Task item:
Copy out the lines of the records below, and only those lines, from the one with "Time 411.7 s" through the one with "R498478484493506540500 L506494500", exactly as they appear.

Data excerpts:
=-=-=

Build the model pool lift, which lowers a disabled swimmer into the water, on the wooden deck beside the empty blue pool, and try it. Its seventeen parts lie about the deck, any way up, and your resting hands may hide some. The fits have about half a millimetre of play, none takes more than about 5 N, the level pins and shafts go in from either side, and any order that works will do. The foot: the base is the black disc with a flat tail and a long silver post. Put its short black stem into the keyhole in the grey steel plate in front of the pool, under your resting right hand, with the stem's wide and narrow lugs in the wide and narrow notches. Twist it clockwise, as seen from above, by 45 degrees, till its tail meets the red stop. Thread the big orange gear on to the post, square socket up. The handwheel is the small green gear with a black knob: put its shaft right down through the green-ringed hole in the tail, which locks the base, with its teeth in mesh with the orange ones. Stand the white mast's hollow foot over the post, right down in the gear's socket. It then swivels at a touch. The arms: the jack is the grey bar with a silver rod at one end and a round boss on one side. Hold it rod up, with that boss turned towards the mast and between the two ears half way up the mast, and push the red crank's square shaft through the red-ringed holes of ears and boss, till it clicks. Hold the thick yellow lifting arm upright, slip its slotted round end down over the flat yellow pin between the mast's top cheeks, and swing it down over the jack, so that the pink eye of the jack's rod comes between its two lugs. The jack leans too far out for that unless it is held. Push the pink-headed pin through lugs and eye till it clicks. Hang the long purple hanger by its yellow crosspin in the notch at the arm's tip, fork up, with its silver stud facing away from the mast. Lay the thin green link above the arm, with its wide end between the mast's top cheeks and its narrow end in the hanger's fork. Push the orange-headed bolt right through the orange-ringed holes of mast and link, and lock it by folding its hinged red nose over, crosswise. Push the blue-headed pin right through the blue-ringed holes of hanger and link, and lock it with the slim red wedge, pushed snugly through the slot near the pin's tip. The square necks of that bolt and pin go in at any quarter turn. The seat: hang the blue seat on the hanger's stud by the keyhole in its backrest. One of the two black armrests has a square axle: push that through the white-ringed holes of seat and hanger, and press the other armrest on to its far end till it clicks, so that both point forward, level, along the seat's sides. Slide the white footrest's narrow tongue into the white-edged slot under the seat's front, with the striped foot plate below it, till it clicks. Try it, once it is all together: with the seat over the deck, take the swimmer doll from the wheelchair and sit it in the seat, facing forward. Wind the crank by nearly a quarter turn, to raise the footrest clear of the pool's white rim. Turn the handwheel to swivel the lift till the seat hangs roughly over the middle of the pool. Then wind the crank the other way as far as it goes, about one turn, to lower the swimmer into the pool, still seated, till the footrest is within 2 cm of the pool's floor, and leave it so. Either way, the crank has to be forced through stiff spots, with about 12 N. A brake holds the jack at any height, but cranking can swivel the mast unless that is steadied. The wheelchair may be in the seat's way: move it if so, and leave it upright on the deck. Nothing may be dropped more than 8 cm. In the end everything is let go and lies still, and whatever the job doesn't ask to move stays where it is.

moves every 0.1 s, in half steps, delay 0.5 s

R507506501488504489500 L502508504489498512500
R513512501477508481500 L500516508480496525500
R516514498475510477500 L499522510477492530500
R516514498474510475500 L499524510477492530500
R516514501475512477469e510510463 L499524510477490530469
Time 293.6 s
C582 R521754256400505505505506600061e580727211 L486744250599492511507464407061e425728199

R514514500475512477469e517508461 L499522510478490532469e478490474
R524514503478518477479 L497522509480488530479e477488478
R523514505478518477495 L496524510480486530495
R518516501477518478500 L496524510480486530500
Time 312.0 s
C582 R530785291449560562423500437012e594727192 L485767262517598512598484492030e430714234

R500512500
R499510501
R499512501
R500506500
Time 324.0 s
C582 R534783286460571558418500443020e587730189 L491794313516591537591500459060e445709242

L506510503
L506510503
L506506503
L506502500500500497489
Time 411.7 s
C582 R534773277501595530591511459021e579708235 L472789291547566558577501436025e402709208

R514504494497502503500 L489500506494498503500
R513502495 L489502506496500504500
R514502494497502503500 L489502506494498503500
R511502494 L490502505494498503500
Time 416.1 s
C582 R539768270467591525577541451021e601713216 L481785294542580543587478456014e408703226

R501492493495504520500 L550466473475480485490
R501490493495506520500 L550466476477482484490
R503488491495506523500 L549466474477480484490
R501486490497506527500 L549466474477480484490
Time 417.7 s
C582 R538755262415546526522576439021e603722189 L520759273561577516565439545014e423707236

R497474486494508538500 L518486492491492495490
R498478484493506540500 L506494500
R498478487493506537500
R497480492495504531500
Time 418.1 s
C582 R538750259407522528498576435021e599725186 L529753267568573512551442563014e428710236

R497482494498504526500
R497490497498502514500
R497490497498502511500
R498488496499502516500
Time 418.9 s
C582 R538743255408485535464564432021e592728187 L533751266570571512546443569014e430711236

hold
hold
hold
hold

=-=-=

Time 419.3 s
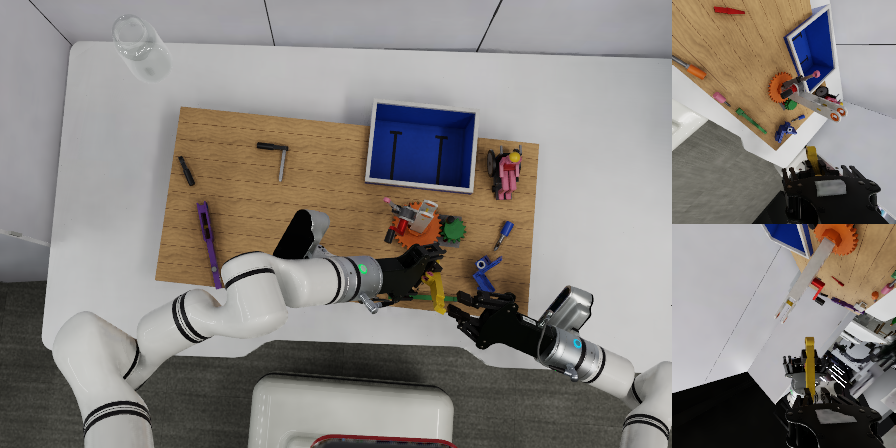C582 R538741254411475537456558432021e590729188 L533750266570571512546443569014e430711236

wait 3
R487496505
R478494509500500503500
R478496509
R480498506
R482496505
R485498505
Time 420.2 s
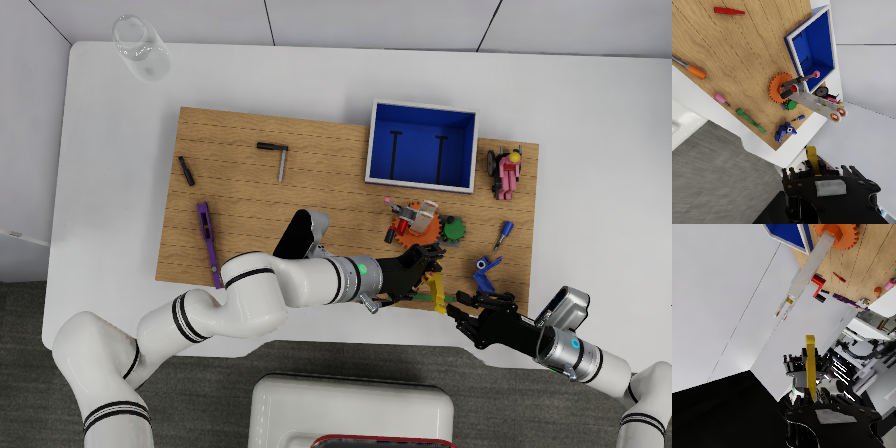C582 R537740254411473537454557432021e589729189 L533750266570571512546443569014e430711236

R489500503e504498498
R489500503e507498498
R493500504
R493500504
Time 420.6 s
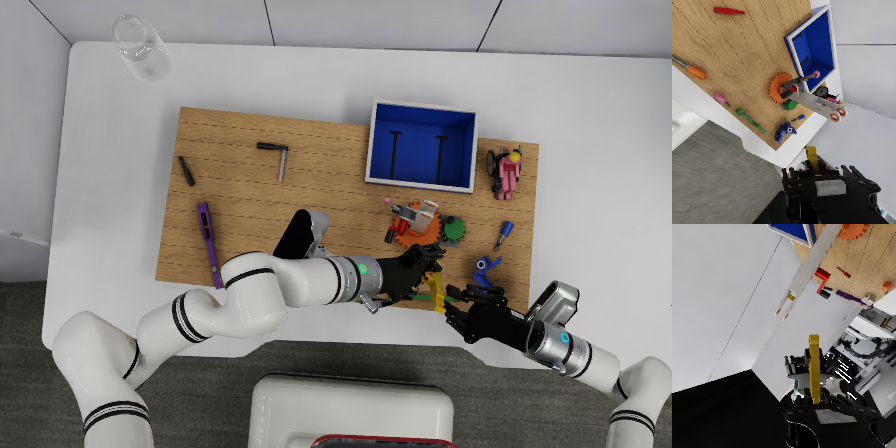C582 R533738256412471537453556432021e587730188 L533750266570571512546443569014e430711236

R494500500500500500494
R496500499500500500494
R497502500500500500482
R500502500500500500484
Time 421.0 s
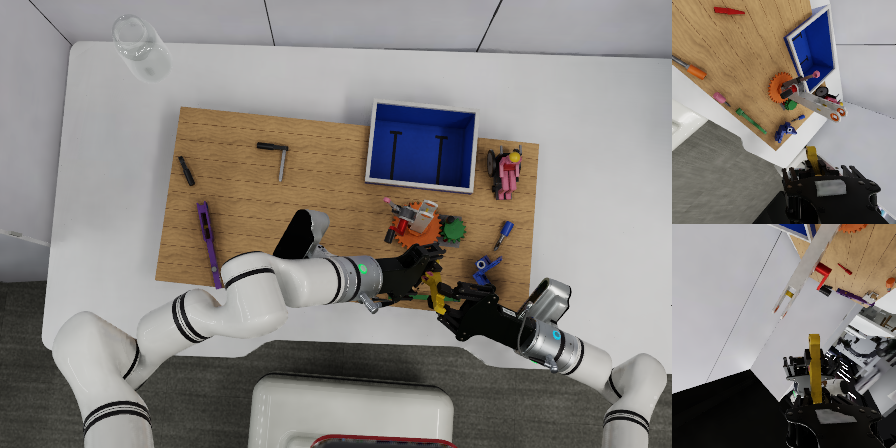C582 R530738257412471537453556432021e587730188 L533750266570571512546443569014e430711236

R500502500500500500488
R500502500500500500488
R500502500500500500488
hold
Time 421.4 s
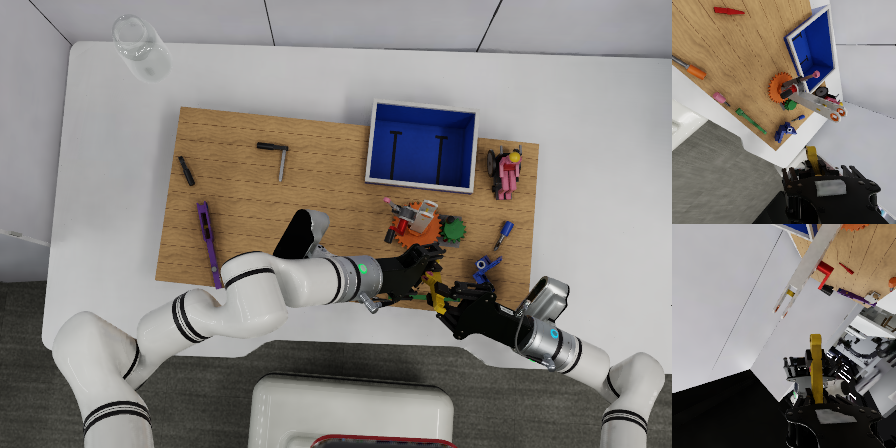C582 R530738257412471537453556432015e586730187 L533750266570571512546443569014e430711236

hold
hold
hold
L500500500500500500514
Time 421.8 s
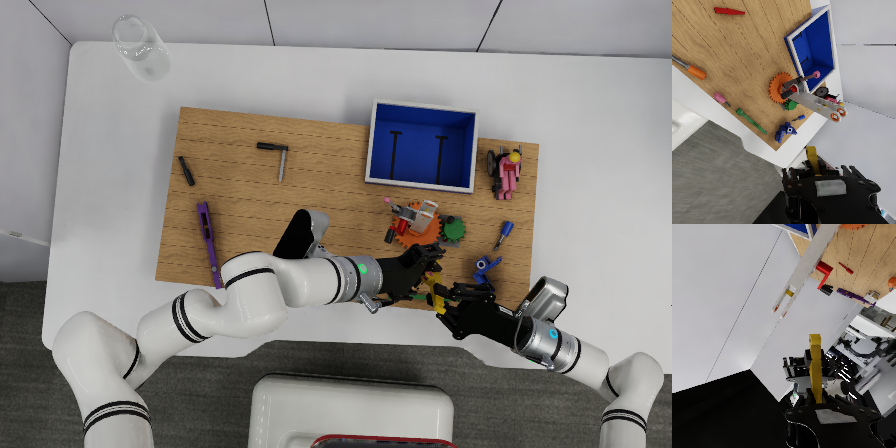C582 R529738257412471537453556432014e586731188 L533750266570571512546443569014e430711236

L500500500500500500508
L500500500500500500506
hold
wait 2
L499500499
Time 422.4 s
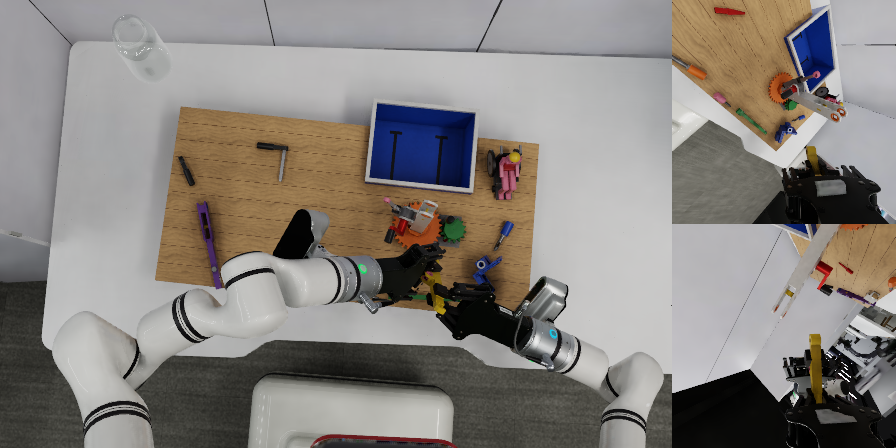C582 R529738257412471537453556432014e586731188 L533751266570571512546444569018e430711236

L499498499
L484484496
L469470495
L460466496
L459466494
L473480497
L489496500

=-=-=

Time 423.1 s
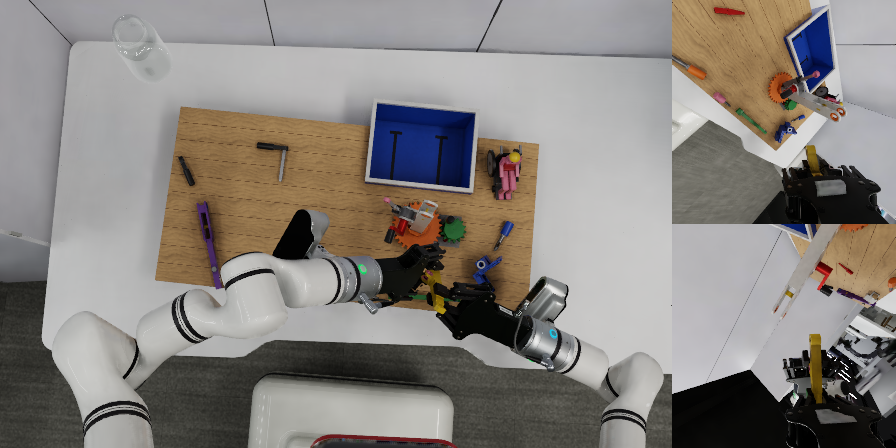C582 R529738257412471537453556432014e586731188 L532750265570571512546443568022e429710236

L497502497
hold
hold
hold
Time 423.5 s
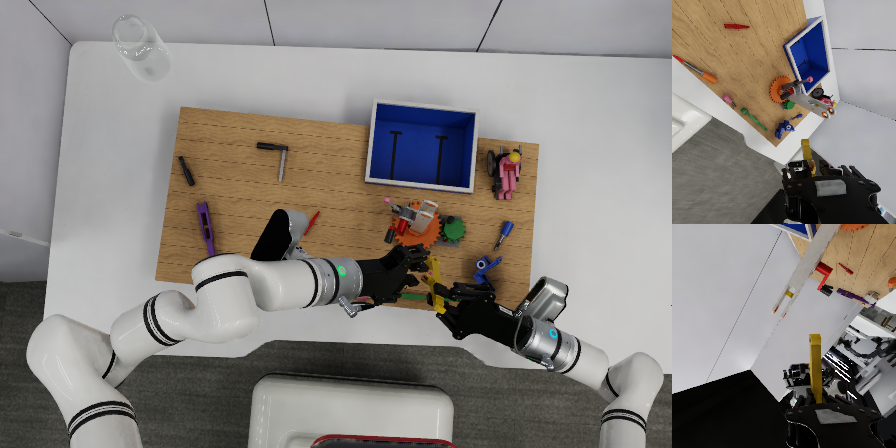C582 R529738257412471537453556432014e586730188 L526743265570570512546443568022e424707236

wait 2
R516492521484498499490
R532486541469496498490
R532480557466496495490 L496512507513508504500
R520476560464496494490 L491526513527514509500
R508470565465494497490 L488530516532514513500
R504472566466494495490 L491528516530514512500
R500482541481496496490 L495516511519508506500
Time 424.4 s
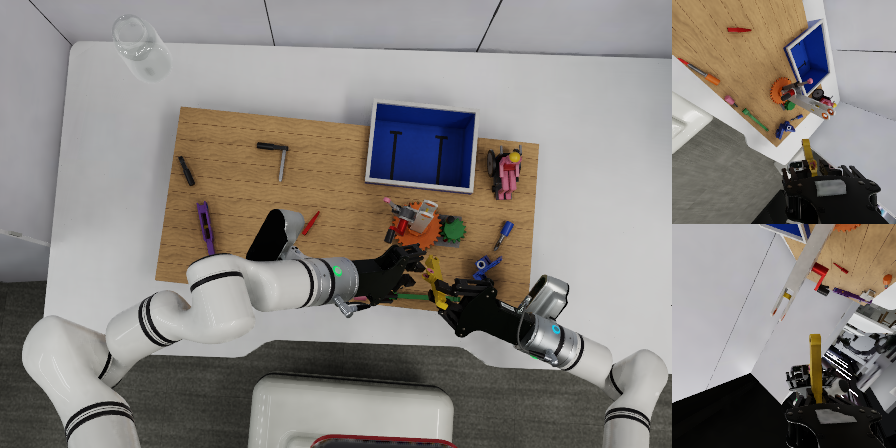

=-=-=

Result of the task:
Time 411.7 s
C582 R534773277501595530591511459021e579708235 L472789291547566558577501436025e402709208

R514504494497502503500 L489500506494498503500
R513502495 L489502506496500504500
R514502494497502503500 L489502506494498503500
R511502494 L490502505494498503500
Time 416.1 s
C582 R539768270467591525577541451021e601713216 L481785294542580543587478456014e408703226

R501492493495504520500 L550466473475480485490
R501490493495506520500 L550466476477482484490
R503488491495506523500 L549466474477480484490
R501486490497506527500 L549466474477480484490
Time 417.7 s
C582 R538755262415546526522576439021e603722189 L520759273561577516565439545014e423707236

R497474486494508538500 L518486492491492495490
R498478484493506540500 L506494500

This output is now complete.